Starting in July, he began to see getting calls from bank attorneys offering to settle the long-running cases — some that dated as far back as the Great Recession.

He would not elaborate on specific offers due to confidentiality agreements but said the number of offers is more than normal and the values on the table “much lower than was originally discussed pre-Covid.”
“A bank’s offer is dependent on their valuation of a property,” he explained in an email. “So it seems, despite what public figures may indicate, the banks are seeing darker times ahead.”
Not all lenders share those concerns.
“Quite frankly we’re not having issues at this time because there’s so few sales in New York City,” said Alan Rosenbaum, CEO of New York-based mortgage company, GuardHill Financial. “Valuations only go down when sales go down… If they don’t sell it, it’s not a comparable.”

Market data is on Rosenbaum’s side so far. Last quarter, median sale prices slid marginally in Queens and were flat in Brooklyn. In Manhattan, prices actually increased, though that was due to distortion from higher-end deals that went into contract just before, or amid the city’s lockdown, according to appraiser Jonathan Miller of Miller Samuel. The number of transactions in all three boroughs was down at least 40 percent year over year.
Miller said the sales data is particularly “thin” on deals above $2 million, which can make appraising a high-end home more difficult. He also noted that different lenders’ standards for conducting appraisals also continues to be a factor that can delay financing.
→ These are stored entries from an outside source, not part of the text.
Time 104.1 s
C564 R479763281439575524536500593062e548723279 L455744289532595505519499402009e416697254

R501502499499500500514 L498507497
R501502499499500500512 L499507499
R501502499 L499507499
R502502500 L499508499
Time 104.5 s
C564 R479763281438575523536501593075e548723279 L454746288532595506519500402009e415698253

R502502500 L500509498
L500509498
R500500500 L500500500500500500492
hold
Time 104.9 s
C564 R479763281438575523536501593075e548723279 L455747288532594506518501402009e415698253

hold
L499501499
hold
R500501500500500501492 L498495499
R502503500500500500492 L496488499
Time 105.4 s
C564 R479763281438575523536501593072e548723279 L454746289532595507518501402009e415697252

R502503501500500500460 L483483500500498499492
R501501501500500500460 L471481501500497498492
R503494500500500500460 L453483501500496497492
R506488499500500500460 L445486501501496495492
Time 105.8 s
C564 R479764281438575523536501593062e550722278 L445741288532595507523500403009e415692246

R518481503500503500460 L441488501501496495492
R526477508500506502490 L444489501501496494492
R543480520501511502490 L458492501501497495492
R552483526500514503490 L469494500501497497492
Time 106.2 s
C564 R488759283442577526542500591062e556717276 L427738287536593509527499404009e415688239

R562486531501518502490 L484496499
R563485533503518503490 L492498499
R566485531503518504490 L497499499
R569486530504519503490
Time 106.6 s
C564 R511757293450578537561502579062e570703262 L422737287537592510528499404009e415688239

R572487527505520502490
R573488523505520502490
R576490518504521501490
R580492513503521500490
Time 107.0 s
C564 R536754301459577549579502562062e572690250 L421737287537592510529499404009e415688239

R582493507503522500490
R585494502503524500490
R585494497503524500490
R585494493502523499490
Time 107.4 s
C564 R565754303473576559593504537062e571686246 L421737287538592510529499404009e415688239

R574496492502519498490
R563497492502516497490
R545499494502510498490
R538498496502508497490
For the appraiser, though, he said the tighter lending standards are “actually really encouraging” to him “because during the financial crisis there was no risk management.”
There’s more to banks’ cautious lending than uncertainty over valuation, however. Part of the calculus is a lack of confidence in New York City, according to economist Dr. Sam Chandan, dean of the NYU SPS Schack Institute of Real Estate.
“There are concerns around what is the trajectory of New York’s competitiveness in attracting new jobs and residents will be, given our challenging fiscal outlook,” said Chandan. He pointed to discussions on introducing new taxes on city residents and commercial real estate as specific sources of concern.

When it comes to TD, Palermo stressed that, despite additional due diligence, deals are still getting funded.
“As long as we know the person is working and has the ability to repay, we’re lending,” said Palermo. “It’s not a harder loan for us. We’re just taking extra steps to verify it.”
Palermo said that he’s able to close a purchase loan in under 30 days “with my eyes closed,” though he admitted a refinancing can run up to 90, even 100 days. (He and Berkin confirmed that most lenders are prioritizing purchase loans over refinance business.)

But as more and more borrowers are pushed to their limits, many have second thoughts.
“Money is almost free but trying to get it is another thing,” said Vickey Barron, a broker at Compass, who nearly gave up on refinancing her own property earlier this year. “You question, is it worth it?”